The government will restructure the cash-strapped Air Tanzania Company Limited (ATCL) in an effort to revive it.
The BusinessWeek reports that the government has appointed a team of experts to study and recommend the best way to restructure and run the company, according to the Transport permanent secretary, Dr Leonard Chamuriho.
He told BusinessWeek here last week that the team is told to come up with the nitty-gritty surrounding ATCL and propose ways of managing it, and the aviation sector as a whole, profitably.
It will also look at the right number of employees to run the organization.
“We are looking at a small group of about 20 competent staff and not a load of more than 150 working for a company that has just a single airplane,” he said.
Reports show that the cash-strapped ATCL generates about Sh300 million a month which is spent on paying salaries to about 166 workers and the remaining amount covers operational costs.
The appointed team, he said, comprises members from the Ministry of Works, Transport and Communication, other independent experts from within the transportation sector and the Attorney General’s chambers among others.
“The team has been at work for two weeks now and is expected to have its recommendations ready within a month…..We expect it to come up with its recommendations regarding what should be done with the management and trickle down to the rest of the staff,” he said.

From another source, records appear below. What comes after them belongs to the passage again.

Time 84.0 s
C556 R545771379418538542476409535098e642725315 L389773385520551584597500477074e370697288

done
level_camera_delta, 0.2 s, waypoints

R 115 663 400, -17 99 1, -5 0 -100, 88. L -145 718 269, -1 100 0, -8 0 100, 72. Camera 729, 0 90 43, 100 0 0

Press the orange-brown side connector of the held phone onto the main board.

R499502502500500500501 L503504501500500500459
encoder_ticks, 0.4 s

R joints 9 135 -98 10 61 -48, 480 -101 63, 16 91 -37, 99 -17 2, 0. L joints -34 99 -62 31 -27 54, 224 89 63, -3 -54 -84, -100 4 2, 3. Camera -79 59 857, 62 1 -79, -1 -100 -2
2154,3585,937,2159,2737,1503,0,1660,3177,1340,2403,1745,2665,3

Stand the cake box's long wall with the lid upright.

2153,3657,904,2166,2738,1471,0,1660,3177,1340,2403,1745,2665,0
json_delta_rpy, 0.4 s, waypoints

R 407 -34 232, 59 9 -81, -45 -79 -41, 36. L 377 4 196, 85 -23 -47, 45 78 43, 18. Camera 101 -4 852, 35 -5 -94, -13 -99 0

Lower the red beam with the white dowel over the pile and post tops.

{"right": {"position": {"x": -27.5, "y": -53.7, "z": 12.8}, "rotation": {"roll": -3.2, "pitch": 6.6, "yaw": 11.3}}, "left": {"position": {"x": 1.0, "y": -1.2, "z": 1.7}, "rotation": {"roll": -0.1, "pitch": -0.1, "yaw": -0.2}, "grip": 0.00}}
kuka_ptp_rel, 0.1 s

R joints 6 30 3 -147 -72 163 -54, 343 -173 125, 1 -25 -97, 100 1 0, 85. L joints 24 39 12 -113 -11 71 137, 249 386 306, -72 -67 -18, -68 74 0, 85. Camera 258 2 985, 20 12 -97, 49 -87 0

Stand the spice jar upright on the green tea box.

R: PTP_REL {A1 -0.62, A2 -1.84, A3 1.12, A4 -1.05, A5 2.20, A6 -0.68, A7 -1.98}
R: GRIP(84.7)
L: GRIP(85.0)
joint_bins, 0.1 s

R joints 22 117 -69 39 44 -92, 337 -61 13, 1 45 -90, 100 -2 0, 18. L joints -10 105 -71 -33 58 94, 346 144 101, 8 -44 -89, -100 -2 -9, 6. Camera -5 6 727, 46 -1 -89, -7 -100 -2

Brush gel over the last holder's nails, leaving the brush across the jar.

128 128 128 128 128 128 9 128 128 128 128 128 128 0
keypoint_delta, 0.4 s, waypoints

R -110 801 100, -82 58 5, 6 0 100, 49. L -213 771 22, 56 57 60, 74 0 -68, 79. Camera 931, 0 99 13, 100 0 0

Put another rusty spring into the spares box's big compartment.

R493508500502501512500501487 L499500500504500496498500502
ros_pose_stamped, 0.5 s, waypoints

He however declined to say whether the government planned to bring in foreign experts from countries that have successful airlines such as Rwanda, Kenya, South Africa and Ethiopia.
During a recent meeting with Rwandan President Paul Kagame in Dar es Salaam, President John Maguli said it was during his first trip to Kigali that his counterpart (Mr Kagame) gave him the tips on how to revive ATCL using the RwandAir model.
RwandAir has existed for 14 years now but so far, it has a fleet of eight aircrafts to its name, plying domestic, regional and international destinations from its Kigali hub to Tanzania, Kenya, Uganda, Burundi, South Sudan, Zambia, the Democratic Republic of Congo, Gabon, Ghana, Cameroon, Nigeria, South Africa, Belgium and the United Arab Emirates. It also operates to several other destinations through code sharing agreements.
“I copied from him (President Kagame) and if everything goes according to plans, ATCL will receive two aircrafts before September this year,” Dr Magufuli said at State House on July 1, 2016.
And true to Dr Magufuli’s promise and in what shows the government’s seriousness in reviving ATCL, Dr Chamuriho told The Citizen that the government had already paid a down payment of Sh36 billion for the purchase of two aircrafts.
The airlines are the twin-engined, medium range, turboprop Bombardier Q400 series while plans are underway to buy two more.
“Our plan is to initially start with the two in the interim before purchasing two more…the two aircrafts are expected to operate both locally and international routes mainly in East Africa though,” he said without revealing the planned routes.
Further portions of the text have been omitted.